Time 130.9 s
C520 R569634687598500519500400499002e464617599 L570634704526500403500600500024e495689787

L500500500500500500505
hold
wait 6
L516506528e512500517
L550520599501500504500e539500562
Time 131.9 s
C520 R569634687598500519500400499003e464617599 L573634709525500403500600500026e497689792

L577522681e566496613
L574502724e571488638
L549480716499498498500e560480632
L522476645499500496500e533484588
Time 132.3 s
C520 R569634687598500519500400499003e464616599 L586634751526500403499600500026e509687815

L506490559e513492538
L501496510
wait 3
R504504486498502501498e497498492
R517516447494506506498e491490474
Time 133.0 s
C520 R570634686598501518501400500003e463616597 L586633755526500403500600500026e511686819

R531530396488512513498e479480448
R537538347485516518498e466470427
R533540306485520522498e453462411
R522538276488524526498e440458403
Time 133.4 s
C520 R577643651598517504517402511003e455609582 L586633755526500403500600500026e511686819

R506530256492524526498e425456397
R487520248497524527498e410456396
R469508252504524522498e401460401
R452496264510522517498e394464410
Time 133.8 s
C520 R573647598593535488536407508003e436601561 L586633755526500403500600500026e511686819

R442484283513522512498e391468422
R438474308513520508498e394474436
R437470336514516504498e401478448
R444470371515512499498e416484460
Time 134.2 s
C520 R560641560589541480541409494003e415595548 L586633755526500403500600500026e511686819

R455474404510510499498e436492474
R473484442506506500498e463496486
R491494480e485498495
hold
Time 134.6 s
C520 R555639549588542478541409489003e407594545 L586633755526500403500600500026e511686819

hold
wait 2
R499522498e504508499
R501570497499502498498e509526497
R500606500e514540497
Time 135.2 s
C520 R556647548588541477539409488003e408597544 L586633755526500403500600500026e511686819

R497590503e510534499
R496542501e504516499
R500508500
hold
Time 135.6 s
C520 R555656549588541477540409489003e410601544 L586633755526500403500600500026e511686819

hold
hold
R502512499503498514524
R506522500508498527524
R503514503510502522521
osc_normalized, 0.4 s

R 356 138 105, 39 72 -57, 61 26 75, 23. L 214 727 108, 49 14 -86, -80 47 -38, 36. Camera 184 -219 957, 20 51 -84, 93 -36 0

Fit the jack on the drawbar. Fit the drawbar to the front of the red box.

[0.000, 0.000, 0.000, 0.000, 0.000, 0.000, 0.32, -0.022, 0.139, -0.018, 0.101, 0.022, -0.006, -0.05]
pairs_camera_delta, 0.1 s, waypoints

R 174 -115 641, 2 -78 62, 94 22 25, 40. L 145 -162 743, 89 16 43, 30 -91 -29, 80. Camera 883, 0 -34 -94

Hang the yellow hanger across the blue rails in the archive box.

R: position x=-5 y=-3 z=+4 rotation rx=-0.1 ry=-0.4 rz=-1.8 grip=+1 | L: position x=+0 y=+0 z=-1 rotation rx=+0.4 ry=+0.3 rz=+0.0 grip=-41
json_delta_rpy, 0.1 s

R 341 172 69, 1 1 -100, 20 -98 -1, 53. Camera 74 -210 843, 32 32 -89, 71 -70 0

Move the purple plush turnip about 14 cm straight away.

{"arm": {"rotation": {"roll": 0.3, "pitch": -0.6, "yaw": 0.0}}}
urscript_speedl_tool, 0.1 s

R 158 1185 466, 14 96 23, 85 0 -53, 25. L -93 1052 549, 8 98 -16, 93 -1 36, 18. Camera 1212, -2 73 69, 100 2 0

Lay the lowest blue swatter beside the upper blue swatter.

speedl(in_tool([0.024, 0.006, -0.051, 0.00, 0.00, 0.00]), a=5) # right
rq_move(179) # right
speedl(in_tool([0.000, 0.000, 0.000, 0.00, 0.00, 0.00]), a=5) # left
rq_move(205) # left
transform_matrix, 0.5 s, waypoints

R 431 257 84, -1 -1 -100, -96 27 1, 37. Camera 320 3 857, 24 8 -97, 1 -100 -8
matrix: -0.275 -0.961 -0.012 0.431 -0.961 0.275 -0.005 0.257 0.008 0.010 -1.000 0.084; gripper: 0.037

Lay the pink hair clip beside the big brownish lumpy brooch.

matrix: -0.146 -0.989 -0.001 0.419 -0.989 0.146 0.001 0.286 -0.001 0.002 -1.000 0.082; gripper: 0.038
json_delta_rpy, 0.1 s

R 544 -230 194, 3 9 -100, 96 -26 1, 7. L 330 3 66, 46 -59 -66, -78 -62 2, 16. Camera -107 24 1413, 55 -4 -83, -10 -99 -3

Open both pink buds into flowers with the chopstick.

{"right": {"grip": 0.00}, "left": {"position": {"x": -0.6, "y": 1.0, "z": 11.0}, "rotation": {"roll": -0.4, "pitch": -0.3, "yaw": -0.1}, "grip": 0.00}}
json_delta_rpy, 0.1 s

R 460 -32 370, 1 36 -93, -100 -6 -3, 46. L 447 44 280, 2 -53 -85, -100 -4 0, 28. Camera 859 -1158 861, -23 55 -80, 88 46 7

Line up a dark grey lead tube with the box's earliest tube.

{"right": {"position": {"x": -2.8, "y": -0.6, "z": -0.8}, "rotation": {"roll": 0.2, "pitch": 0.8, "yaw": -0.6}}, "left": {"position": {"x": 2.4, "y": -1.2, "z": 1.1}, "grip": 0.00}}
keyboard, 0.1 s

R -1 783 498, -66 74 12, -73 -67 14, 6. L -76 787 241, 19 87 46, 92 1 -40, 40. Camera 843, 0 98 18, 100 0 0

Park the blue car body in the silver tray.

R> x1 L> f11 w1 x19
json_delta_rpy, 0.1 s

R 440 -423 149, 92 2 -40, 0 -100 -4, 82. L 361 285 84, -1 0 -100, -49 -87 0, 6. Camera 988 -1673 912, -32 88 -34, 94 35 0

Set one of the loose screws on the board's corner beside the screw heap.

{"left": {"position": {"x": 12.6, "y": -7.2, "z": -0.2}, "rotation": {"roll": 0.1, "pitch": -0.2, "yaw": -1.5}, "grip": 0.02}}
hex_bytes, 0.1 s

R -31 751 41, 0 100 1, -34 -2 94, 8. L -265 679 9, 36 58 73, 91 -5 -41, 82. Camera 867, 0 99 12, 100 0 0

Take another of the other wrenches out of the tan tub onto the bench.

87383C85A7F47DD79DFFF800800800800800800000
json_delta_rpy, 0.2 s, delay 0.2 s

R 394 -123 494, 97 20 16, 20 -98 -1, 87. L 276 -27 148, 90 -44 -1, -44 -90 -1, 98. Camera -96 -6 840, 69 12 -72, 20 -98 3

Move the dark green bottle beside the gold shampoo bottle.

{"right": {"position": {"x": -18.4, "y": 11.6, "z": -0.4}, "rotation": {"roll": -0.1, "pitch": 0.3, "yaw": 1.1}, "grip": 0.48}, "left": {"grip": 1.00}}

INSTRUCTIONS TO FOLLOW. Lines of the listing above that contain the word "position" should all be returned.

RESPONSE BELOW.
R: position x=-5 y=-3 z=+4 rotation rx=-0.1 ry=-0.4 rz=-1.8 grip=+1 | L: position x=+0 y=+0 z=-1 rotation rx=+0.4 ry=+0.3 rz=+0.0 grip=-41
{"right": {"grip": 0.00}, "left": {"position": {"x": -0.6, "y": 1.0, "z": 11.0}, "rotation": {"roll": -0.4, "pitch": -0.3, "yaw": -0.1}, "grip": 0.00}}
{"right": {"position": {"x": -2.8, "y": -0.6, "z": -0.8}, "rotation": {"roll": 0.2, "pitch": 0.8, "yaw": -0.6}}, "left": {"position": {"x": 2.4, "y": -1.2, "z": 1.1}, "grip": 0.00}}
{"left": {"position": {"x": 12.6, "y": -7.2, "z": -0.2}, "rotation": {"roll": 0.1, "pitch": -0.2, "yaw": -1.5}, "grip": 0.02}}
{"right": {"position": {"x": -18.4, "y": 11.6, "z": -0.4}, "rotation": {"roll": -0.1, "pitch": 0.3, "yaw": 1.1}, "grip": 0.48}, "left": {"grip": 1.00}}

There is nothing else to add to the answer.